- Born: 2 February 1912 Quop, Kuching, Raj of Sarawak
- Died: 3 November 2001 (aged 89) Kuching, Sarawak
- Education: St Thomas' School
- Occupations: Ethnographer Civil servant

= William Nais =

Sarawakian ethnographer

William Nais (2 February 1912 – 3 November 2001) was a Malaysian ethnographer and civil servant of Bidayuh descent. He is most known for his work in ethnography on the Bidayuh people of Sarawak.

==Early life and education==
William Nais was born on February 2, 1912 in Quop, Kuching. He was the second of six children. He attended St Thomas' School for his primary and secondary education, finishing in 1931 with a Junior Cambridge Certificate.

==Early career==
William's first job was as a teacher at an S.P.G. mission school in Saratok in 1933, and then at St James' in Quop. In 1936, the Bishop of Kuching asked William to take charge of church work, hoping that William would be called to the priesthood.

In 1946, William joined the colonial Sarawak government as a native officer under the Secretariat in Kuching. During this time, he was posted to various resident and district offices in Kuching, Lundu, Sibu, Betong, and Simanggang. In 1952, he became an assistant district officer in Serian.

In 1954, he was sent the United Kingdom to study a course on local government, after returning from which he was made the acting District officer in Serian. While posted in Bintangor, he promoted to full district officer in 1960. While serving in Simanggang, he became the first person of Bidayuh descent to become a Resident of a division before retiring in 1970.

==Ethnography==
In 1976, William became senior researcher with the Council for Customs and Traditions where he compiled and published Bidayuh oral traditions. His work laid the groundwork for the Adat Bidayuh Order of 1994 under the Native Customary Laws Ordinance which governs the native courts system in Sarawak. His work covered various aspects of Bidayuh culture such as the compilation of local myths, folklore, prayers, rituals, and songs.

==Political career==
William unsuccessfully stood as an independent political candidate in 1969 and 1974 for the state constituency of Bengoh.

==Death==
William died on 3 November, 2001 at 89 in Kuching.

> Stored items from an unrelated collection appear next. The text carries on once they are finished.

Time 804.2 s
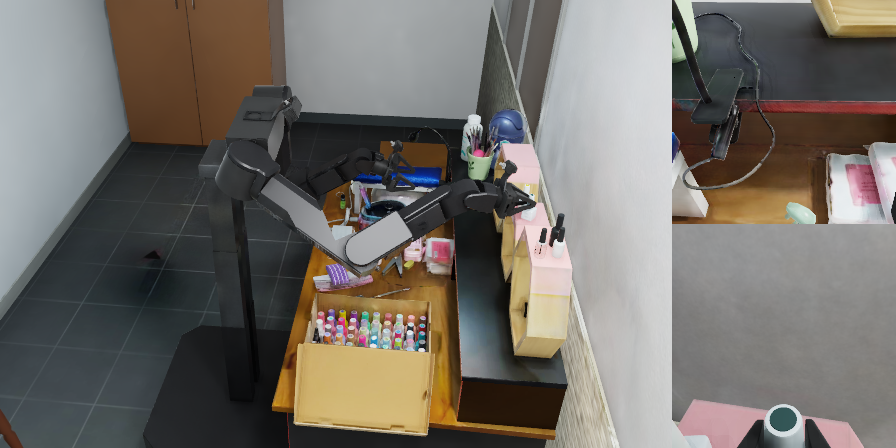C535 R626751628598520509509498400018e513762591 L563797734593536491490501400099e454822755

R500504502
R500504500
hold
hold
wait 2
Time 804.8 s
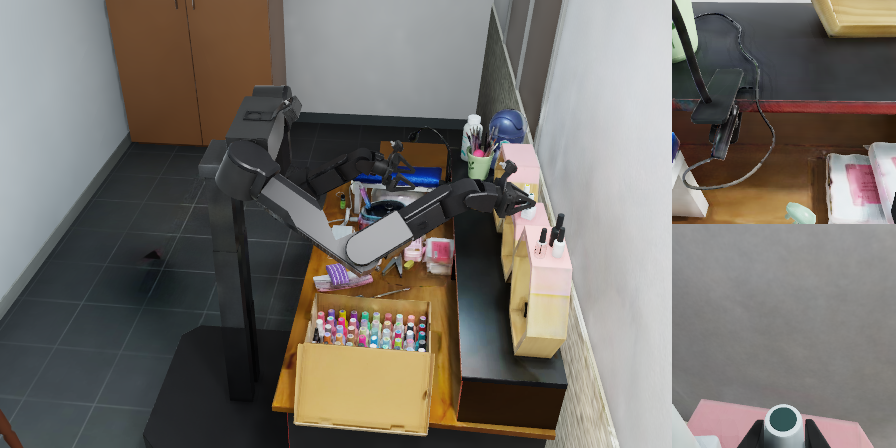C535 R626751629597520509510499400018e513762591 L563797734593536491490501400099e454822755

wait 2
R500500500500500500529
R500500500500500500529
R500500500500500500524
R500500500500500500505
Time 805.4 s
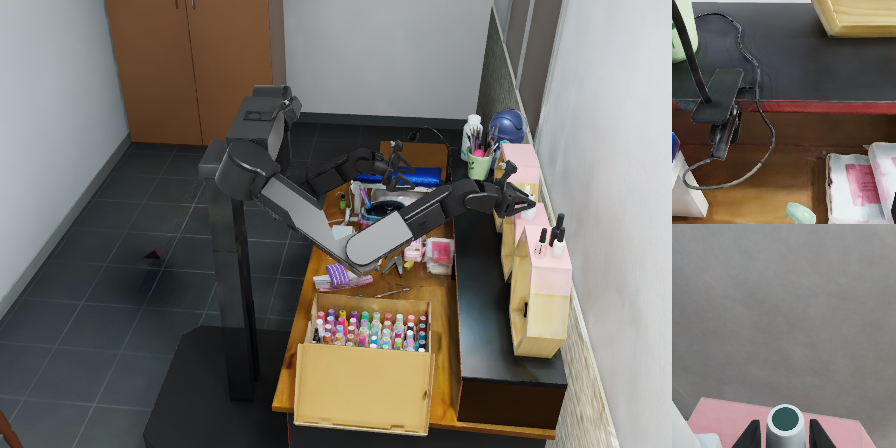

==Awards and recognitions==
- Sarawak
  - Knight Commander of the Most Exalted Order of the Star of Sarawak (PNBS) – Dato (1991)
  - Officer of the Most Exalted Order of the Star of Sarawak (PBS)
  - Member of the Most Exalted Order of the Star of Sarawak (ABS)

==Publications==
- Nais, W. (1993). The study of Dayak Bidayuh occult arts of divination. Sarawak Literary Society.